Gene therapy is an experimental technique for the treatment and prevention of disease by correcting its genetic cause through the introduction of a gene into targeted cells to either replace a mutated or missing gene, inactivate a defective gene, or introduce a new gene. The therapeutic benefits of gene editing as a medical intervention suggest new possibilities for the utilization of such technology for genetic enhancement, specifically increasing muscle strength, endurance, longevity, and intelligence. While there are currently no FDA-approved gene therapies in the U.S., a great amount of research is underway and the approval of therapies in or soon to enter clinical trials is expected in the near future.
A therapeutic gene enters its target cell by one of two types of gene transfer systems: viral vectors and non-viral carriers. Viral vectors are viruses rendered nonpathogenic and genetically-engineered to carry a therapeutic gene. DNA can also be transferred by non-viral carriers either by physical or chemical methods. Physical delivery systems use physical forces to weaken the target cell’s membrane and don’t involve a carrier. Chemical delivery systems introduce DNA into the nucleus through a carrier prepared by certain chemical reactions. Viral vectors’ high cost and ability to provoke an immune response led to the creation of these alternative delivery methods, however, viral vectors remain the most commonly used in gene therapy due to their efficiency. With gene transfer dependent on an efficient and safe gene delivery vehicle, developing such systems remains a challenge to the progress of gene therapy.

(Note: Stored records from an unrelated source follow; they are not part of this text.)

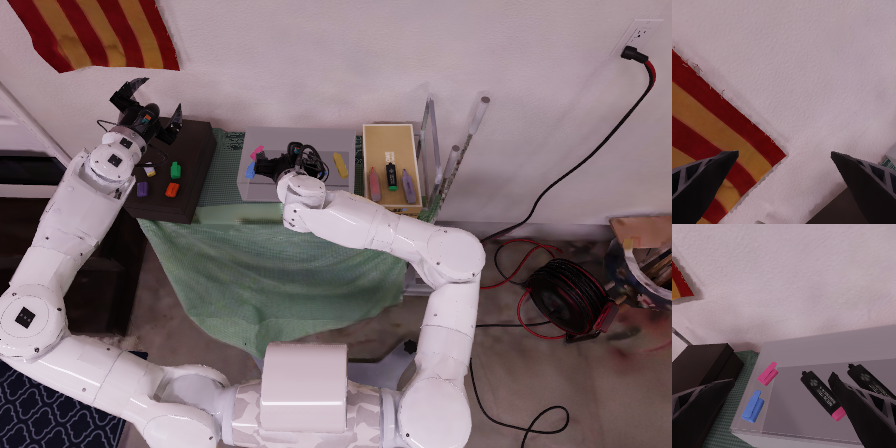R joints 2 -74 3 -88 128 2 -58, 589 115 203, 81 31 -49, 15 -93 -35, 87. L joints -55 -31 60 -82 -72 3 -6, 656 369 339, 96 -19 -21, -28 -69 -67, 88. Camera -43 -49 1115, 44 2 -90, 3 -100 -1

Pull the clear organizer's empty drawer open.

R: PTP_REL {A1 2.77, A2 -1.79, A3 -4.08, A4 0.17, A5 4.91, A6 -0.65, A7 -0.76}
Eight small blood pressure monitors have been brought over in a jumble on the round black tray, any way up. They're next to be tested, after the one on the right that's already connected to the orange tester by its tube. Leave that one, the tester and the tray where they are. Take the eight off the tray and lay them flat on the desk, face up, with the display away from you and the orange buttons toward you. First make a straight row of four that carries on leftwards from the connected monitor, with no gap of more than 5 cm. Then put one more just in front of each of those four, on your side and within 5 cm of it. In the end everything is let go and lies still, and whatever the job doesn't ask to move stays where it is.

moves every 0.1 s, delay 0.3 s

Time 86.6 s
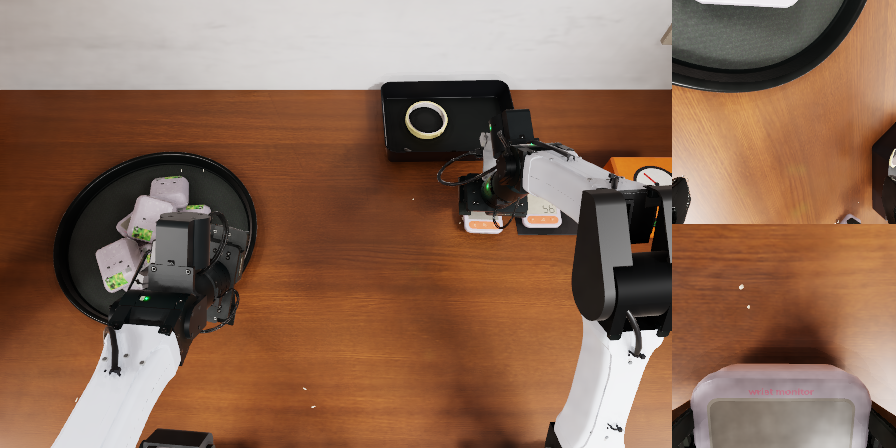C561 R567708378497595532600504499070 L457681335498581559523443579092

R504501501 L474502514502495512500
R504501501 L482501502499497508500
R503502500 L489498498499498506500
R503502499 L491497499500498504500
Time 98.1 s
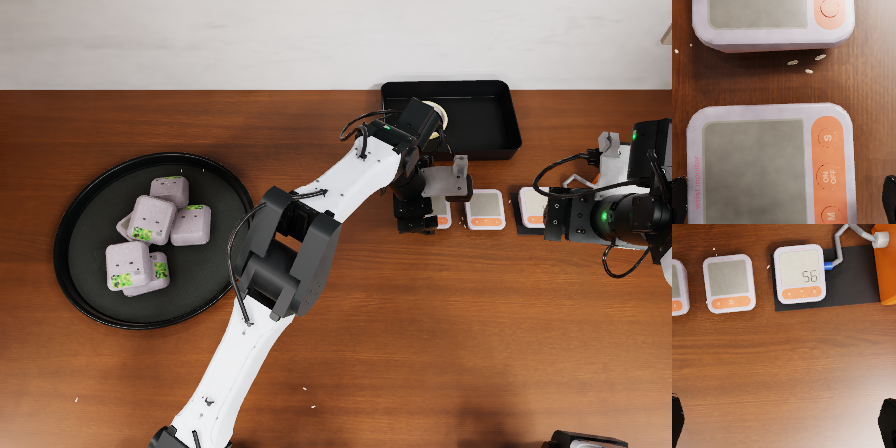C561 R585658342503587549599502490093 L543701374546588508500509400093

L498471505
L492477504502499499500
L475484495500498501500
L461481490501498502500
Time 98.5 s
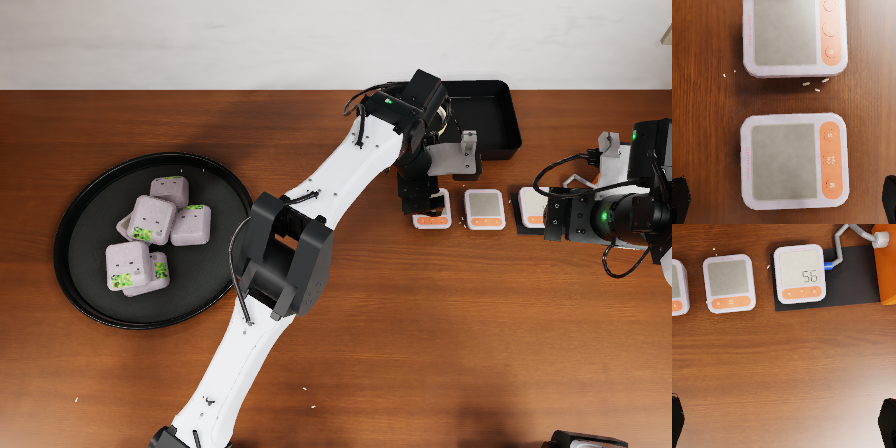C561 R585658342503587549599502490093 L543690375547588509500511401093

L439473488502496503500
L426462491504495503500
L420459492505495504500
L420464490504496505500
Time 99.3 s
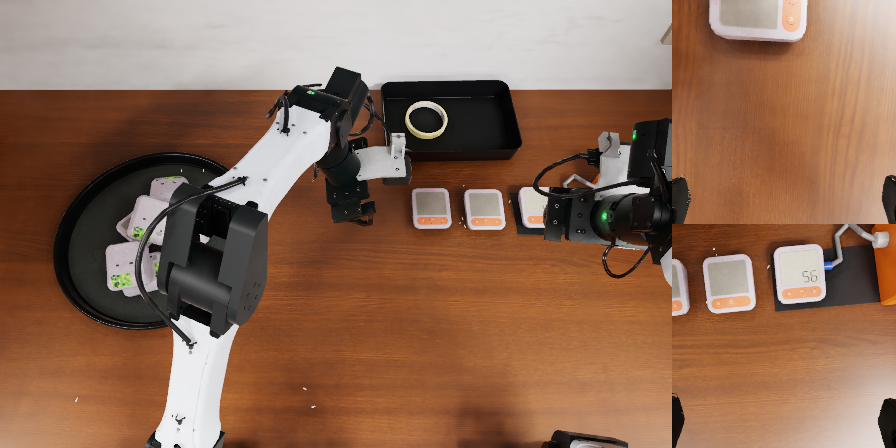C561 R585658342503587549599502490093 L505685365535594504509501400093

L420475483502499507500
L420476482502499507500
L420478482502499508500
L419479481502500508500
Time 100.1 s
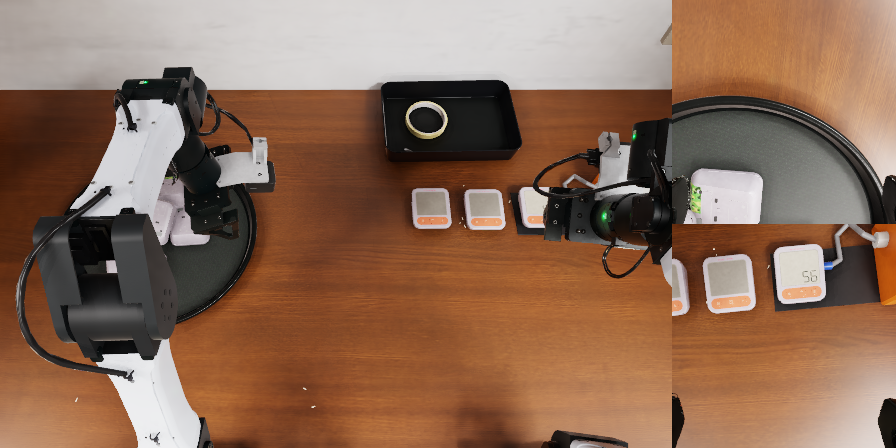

Since 1990, there have been over 1500 approved clinical gene therapy trials. Currently, gene therapy is only being tested on diseases with no known cures. Improvements from gene therapy treatments in diseases such as immunodeficiency diseases, cancer and eye disorders have been observed, however, effective and long-term treatment for certain anemia, hemophilia, cystic fibrosis, muscular dystrophy, and cardiovascular disease to name a few remain elusive.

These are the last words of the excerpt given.